H. G. Wells' story, The Time Machine, can serve as a good model here. In the literary and movie stories there is a machine that is supposed to travel through time. To the observer's eyes the machine and its occupant naturally disappear when they travel to, say, the future space. And from the occupant's point of view there is a constant parade of natural and man-made changes going on outside the machine--all in the same place!

In the objective world it can't possibly happen that way, because the earth is constantly moving in many directions at once.

The essential misunderstanding comes from the fact that time is not a dimension of space at all. It is a measure of movement through space. Let's look at some of the movement that time is a measure of first.

When we say that an hour of time has passed, what we are really saying, whether we realize it or not, is that the sun has apparently moved 15° of arc in the sky. Since ancient times we have divided the day/night cycle into 24 periods that we call hours. These periods can also be defined as 24 units of 15 degrees each, which gives us a complete circle of 360 degrees. So an hour can also be defined as 1/24 of a solar day/night cycle (I am ignoring obscure variations in the movements of the sun and the earth).

The important point here is that an hour only has meaning in relation to the apparent movement of the sun, which is due to an actual movement of the earth. Now we're getting somewhere, believe it or not (and pun intended). It's time to consider the movements of the earth.

The most important earth movement, as far as our daily life is concerned, is its rotation, because this is what gives us the apparent movement of the sun across the sky from horizon to horizon. The earth is rotating at approximately 1000 miles an hour. This means that during the period in which the sun seems to move 15 degrees of arc in the sky, the point on which you are standing or sitting (or even lying down) on has moved 1000 miles from where it was.

Next, we have to consider the earth's movement in its orbit around the sun. Looking at the sun relative to its background of stars, it appears to move about 1 degree per day, using a 360 degree circle for the earth's orbit. It actually takes about 365.25 days for the earth to move around this circle. The circumference of this orbit is about 608 million miles (940 km) and the earth has to move at a speed of about 69,000 miles per hour in order to make it on time.

Wait! It gets even more complicated.

While rotation and orbiting are going on, the sun and all its planets are moving toward the constellation Hercules at 42,000 miles per hour. At the same time the whole system is moving upwards at about 15,000 miles per hour. And also at the same time as a system we are are orbiting the Milky Way galaxy at a speed of about 446,000 miles per hour.

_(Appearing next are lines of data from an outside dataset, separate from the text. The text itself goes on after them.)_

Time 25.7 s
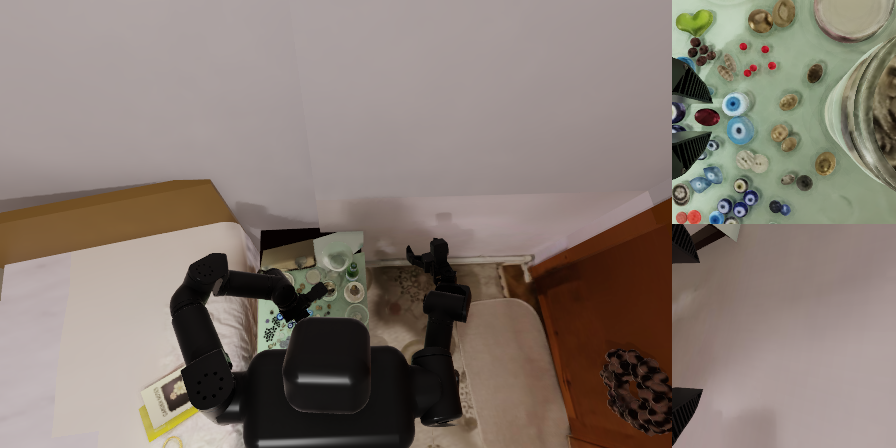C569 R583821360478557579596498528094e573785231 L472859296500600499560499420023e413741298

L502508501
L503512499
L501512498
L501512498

Putting all these movements together, each of us as individuals on this earth are moving at about 575,000 miles per hour within our galaxy. Not only does this make space navigation extremely difficult, it plays havoc with the whole idea of time travel.

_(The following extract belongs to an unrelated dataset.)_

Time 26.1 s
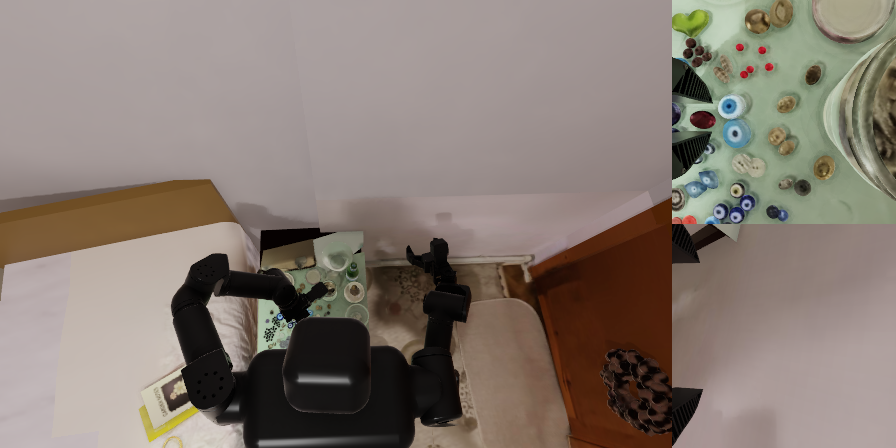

Here is the gist of it. We are over half a million miles from where we were an hour ago. The place where we were is empty space (or filled with an asteroid or a nebula or a black hole or dark matter or whatever). To move "back in time" would necessarily mean to go backward in space to where we were previously. If we were to go backward for only one minute it would put us about 9,600 miles from where we are at this moment, and the result would most likely mean instant annihilation.

So "time travel" is not only impractical, the whole idea is merely a trick of language. Among people whose language does not include a past or future tense you will never find stories of time travel.

On the other hand, all of the above is only valid from within the worldview that we call "objective," or "scientific." From a subjective (psychic), symbolic (shamanic), or holistic (mystical) worldview everything might be different.